Ob aus wirtschaftlicher, sicherheitspolitischer oder souveräner Sicht, die Widersprüche hier passen einfach nicht mehr zusammen – und die Ergebnisse sind auch bereits spürbar: schleichende Deindustrialisierung, sinkende Arbeitsplätze im verarbeitenden Gewerbe und schwindendes Investorenvertrauen.

Diese Trends werden auch durch „aufgeschobene Zahlungsoptionen“ beschleunigt, die chinesische Firmen Entwicklern anbieten und es ihnen ermöglichen, auf Zahlungen für Turbinen zu verzichten, bis ein Windpark in Betrieb ist, oder für drei Jahre nach der Bestellung. Es wäre für europäische Hersteller unmöglich – sogar illegal –, solche Angebote zu machen. Infolgedessen stoßen sie auf völlig ungleiche Wettbewerbsbedingungen, die die Welthandelsorganisation anscheinend nicht überwachen kann.

All dies führt zu einer übergeordneten Schlussfolgerung: Die Komplexität und Vielfalt der Herausforderungen, mit denen die europäische Windindustrie konfrontiert ist, kann und wird nicht ohne stärkere politische Intervention gelöst werden.

Zunächst einmal müssen diejenigen, die angeblich eine EU-Industriepolitik befürworten, dringend handeln. Dazu gehört auch Kommissionspräsidentin Ursula von der Leyen, die in ihrer diesjährigen Rede in Davos bekanntermaßen verkündete, dass „die Geschichte der Clean-Tech-Wirtschaft in Europa geschrieben wird“, gegenüber Binnenmarktkommissar Thierry Breton, der nie müde wird fordert eine stärkere „strategische Autonomie“. Wie können sie mit gutem Gewissen zusehen, dass eine weitere Industrie, die ihren Ursprung in Europa hat – geschweige denn eine, die für die globale Energiewende so wichtig ist – an China verloren geht?

Daher sollten beide Staats- und Regierungschefs aus Gründen der Glaubwürdigkeit das einberufen, was die Deutschen eine nennen runder Tisch – ein runder Tisch, bei dem alle wichtigen Akteure der Wind-Wertschöpfungskette zusammenkommen, um eine tragfähige Lösung zu erarbeiten.
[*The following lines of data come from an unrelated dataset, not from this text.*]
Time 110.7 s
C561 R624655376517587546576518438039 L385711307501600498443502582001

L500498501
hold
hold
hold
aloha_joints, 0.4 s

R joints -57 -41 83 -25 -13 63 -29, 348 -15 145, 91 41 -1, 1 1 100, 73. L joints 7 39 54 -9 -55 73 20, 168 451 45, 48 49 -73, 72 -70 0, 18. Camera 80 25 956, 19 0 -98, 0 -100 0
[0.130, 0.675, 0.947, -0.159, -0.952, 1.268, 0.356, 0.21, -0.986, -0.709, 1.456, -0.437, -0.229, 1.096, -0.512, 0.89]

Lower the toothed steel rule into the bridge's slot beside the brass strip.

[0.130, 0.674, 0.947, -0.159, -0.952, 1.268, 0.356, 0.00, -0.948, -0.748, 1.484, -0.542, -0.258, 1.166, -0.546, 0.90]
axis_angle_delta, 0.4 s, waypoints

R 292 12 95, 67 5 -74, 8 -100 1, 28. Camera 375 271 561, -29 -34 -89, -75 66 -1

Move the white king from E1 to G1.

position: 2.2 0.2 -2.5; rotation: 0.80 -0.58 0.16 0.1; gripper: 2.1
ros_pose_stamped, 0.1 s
Und sie sollten dies so schnell wie möglich tun und alle einladen, von Herstellern von Windkraftanlagen und wichtigen Ländern bis hin zu Versorgungsunternehmen, Projektentwicklern, politischen Entscheidungsträgern in der EU und öffentlichen Finanzinstitutionen wie der Europäischen Investitionsbank.

Diese Rettungsmission muss auch noch in der aktuellen Legislaturperiode in Angriff genommen werden – also lange vor den Wahlen zum Europäischen Parlament im Juni 2024. Diese besondere „Industrie kann“ nicht bis 2025 oder darüber hinaus auf die lange Bank geschoben werden, da der Schaden bis dahin andauert kann durchaus irreparabel sein.

Darüber hinaus muss Wind auch ein zentraler Schwerpunkt des EU-US-Handels- und Technologierats werden. GE Renewables – Amerikas führender Hersteller von Windkraftanlagen – befindet sich nicht nur in einer ebenso schwierigen Lage wie seine europäischen Pendants, sondern die USA sind auch ein wichtiger Markt für europäische Hersteller. Eine stärkere Angleichung zwischen beiden Seiten des Atlantiks – beispielsweise durch aufkommende Pläne für einen Grünen Transatlantischen Marktplatz, zu dem die Interessenträger beispielsweise in diesem Herbst zum ersten Mal zusammenkommen werden – könnte der einzige Weg sein, um sicherzustellen, dass China nicht in einem weiteren Fall die Oberhand gewinnt Kerntechnologie.

Was die Solarenergie angeht, kann man Europa seine frühere Selbstgefälligkeit gegenüber Chinas schnellem Aufstieg entschuldigen. Doch mit der Windkraft läuft der Kontinent nun Gefahr, eine Branche zu verlieren, die rosige Aussichten auf eine grenzenlose Nachfrage in der Zukunft hat Und steht im Mittelpunkt jeder dringenden politischen Priorität, die die EU verfolgt – von Klima- und Energieresilienz bis hin zu Wettbewerbsfähigkeit und guten Arbeitsplätzen. Und dieses Mal wird es niemandem außer sich selbst die Schuld geben.